Descrição de chapéu Governo Bolsonaro

Bolsonaro diz que tendência é indicação de filho para Secom morrer

Carlos Bolsonaro anunciou que retomará mandato de vereador no Rio de Janeiro

Talita Fernandes
Brasília

Um dia depois de ter dito em entrevista que poderia nomear o filho Carlos Bolsonaro ministro da Secom (Secretaria de Comunicação), Jair Bolsonaro afirmou nesta quinta-feira (22) que a tendência é que isso não se concretize, pois o ato poderia ser enquadrado como nepotismo.

"A tendência é esse assunto morrer", disse ao ser questionado sobre postagem de seu filho na qual ele anuncia que vai deixar de ajudar diretamente o governo de transição.

Na manhã desta quinta, o vereador Carlos Bolsonaro usou as redes sociais para dizer que retomaria o mandato na Câmara de Vereadores do Rio. Ele está licenciado do cargo desde julho para ajudar o pai no período eleitoral e de transição.

"O nome do meu filho foi levantado. Passei [a informação] para [o site] O Antagonista, que ligou para mim. Não tem nada certo, acho difícil que ele aceite ir para lá [Secom]. Seria levado para o lado do nepotismo. Nunca pratiquei isso, não me interessa fazer. Agora, é uma pessoa extremamente competente", disse o presidente eleito ao deixar o prédio onde fica o Comando da Marinha, em Brasília.

Na manhã desta quinta, o vereador Carlos Bolsonaro usou as redes sociais para dizer que retomaria o mandato na Câmara de Vereadores do Rio. Ele está licenciado do cargo desde julho para ajudar o pai no período eleitoral e de transição.

"O meu ciclo de tentar ajudar diretamente chegou ao fim. São 18 anos de vida pública dedicados ao que acredito. Estes últimos 3 meses de licença não remunerada para acompanhar o que sempre acreditei se encerram. Semana que vem volto às atividades na Câmara de Vereadores do Rio", escreveu Carlos.

 

Ele disse também que, desde quarta, deixou de ser o responsável por alimentar as redes sociais do pai. "Desde ontem não tenho mais, por iniciativa própria, qualquer ascensão às redes sociais de Jair Bolsonaro."

Filho mais próximo a Jair, ele é o responsável por alimentar as redes sociais do pai e por elaborar a estratégia de comunicação por meio das redes sociais.

A decisão de voltar ao mandato, anunciada nesta quinta, é uma mudança ao que estava definido no fim de semana.

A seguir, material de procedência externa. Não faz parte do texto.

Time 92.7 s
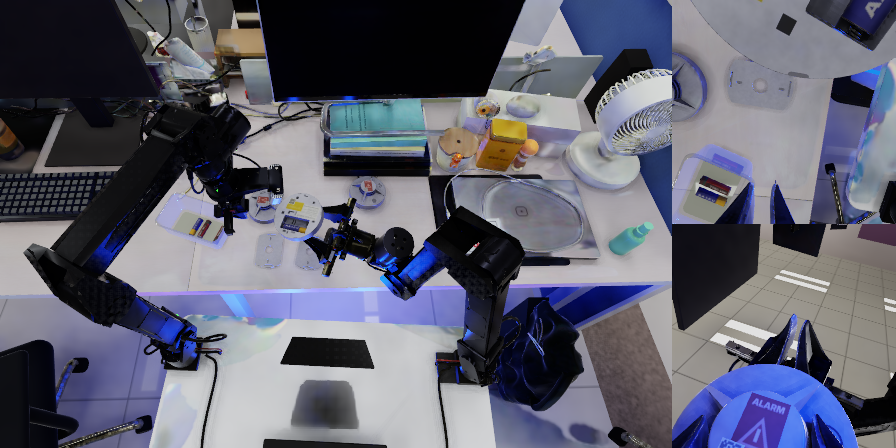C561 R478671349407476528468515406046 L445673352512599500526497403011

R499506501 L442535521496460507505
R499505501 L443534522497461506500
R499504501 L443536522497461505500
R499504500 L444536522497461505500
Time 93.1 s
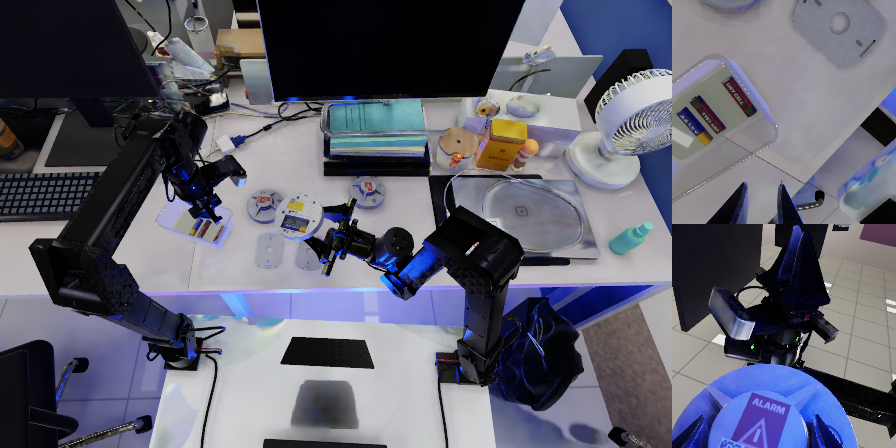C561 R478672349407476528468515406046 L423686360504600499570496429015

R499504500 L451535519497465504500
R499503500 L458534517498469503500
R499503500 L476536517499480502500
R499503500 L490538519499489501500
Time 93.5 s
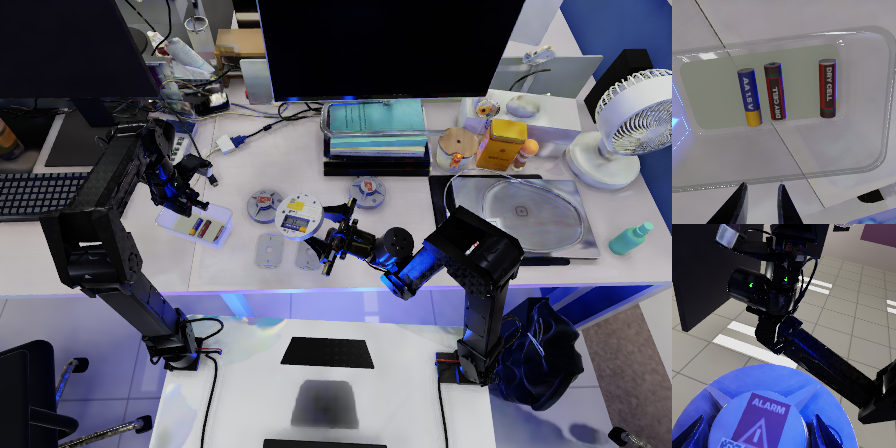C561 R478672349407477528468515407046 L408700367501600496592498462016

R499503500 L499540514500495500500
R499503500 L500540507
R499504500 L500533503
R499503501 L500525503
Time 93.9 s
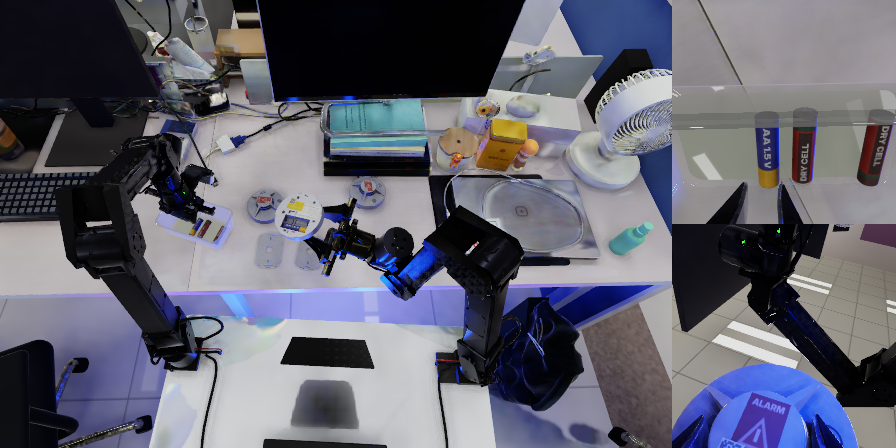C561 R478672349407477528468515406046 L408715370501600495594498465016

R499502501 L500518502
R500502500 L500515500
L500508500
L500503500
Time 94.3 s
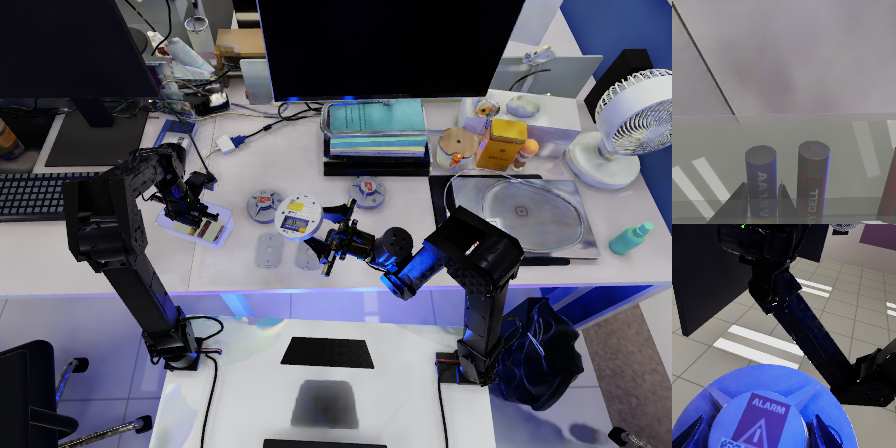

A assessoria do vereador disse à Folha que ele renovaria o pedido de licença para permanecer ao lado do presidente eleito em Brasília.

Em entrevista ao site O Antagonista, na quarta, Bolsonaro disse que avalia devolver à Secom o status de ministério, que foi retirado em 2016 pelo presidente Michel Temer.

O capitão reformado disse que "é importante ter o filho ao seu lado" e que ele é "fera nas mídias sociais". 

Como a Folha publicou esta semana, o presidente eleito estuda profissionalizar a comunicação de seu governo, mas enfrenta resistência dos filhos. Em especial, a de Carlos, que é crítico à imprensa e usa as redes sociais diariamente para criticar veículos de comunicação e jornalistas.